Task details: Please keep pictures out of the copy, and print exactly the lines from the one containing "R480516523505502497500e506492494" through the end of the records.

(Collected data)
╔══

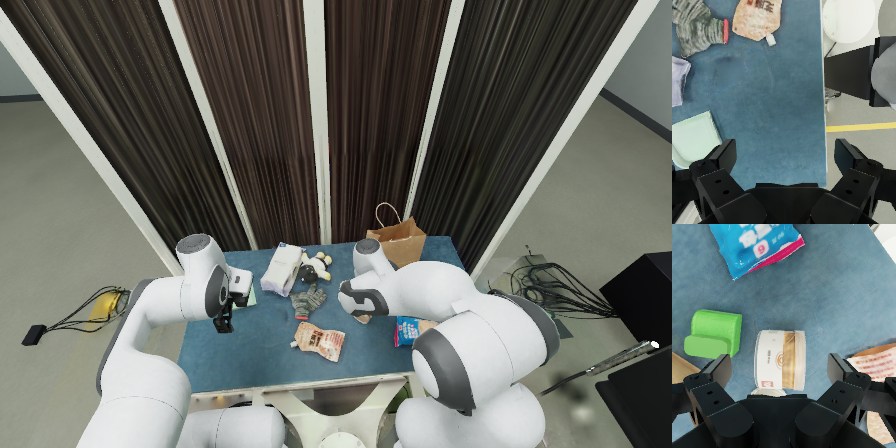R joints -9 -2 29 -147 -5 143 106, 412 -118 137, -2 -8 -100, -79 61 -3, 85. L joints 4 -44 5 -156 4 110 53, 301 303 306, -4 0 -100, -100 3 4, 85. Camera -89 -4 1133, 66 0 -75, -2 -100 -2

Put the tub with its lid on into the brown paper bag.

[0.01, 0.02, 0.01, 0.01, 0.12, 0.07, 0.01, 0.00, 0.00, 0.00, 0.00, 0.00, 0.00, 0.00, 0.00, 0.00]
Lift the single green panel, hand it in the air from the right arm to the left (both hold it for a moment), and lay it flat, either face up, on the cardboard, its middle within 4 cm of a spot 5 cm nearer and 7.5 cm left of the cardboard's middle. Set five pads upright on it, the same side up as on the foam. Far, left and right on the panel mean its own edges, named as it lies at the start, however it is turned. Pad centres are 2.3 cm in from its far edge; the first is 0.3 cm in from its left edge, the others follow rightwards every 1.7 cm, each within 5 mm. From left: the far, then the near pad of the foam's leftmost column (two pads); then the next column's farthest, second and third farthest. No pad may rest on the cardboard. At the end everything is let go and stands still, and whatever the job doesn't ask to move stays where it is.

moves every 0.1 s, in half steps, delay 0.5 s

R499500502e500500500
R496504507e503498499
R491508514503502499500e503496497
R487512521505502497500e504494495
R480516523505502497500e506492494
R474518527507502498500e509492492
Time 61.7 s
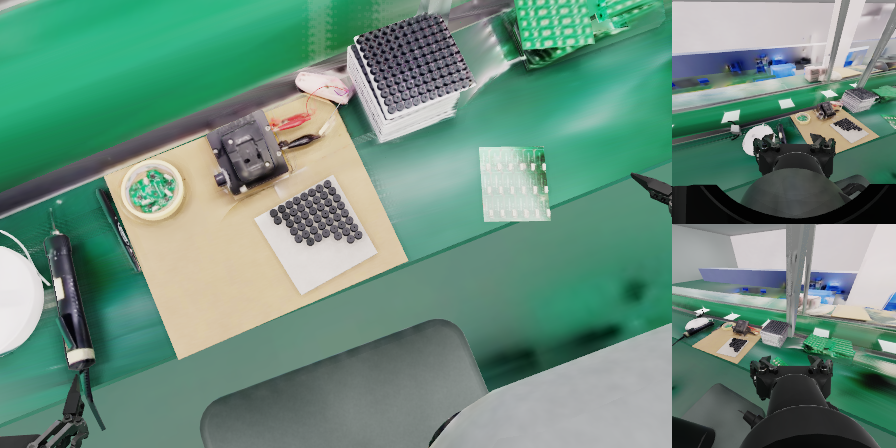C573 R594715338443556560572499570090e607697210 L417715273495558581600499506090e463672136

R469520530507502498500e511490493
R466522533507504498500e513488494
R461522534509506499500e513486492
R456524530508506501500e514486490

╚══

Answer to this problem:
R480516523505502497500e506492494
R474518527507502498500e509492492
Time 61.7 s
C573 R594715338443556560572499570090e607697210 L417715273495558581600499506090e463672136

R469520530507502498500e511490493
R466522533507504498500e513488494
R461522534509506499500e513486492
R456524530508506501500e514486490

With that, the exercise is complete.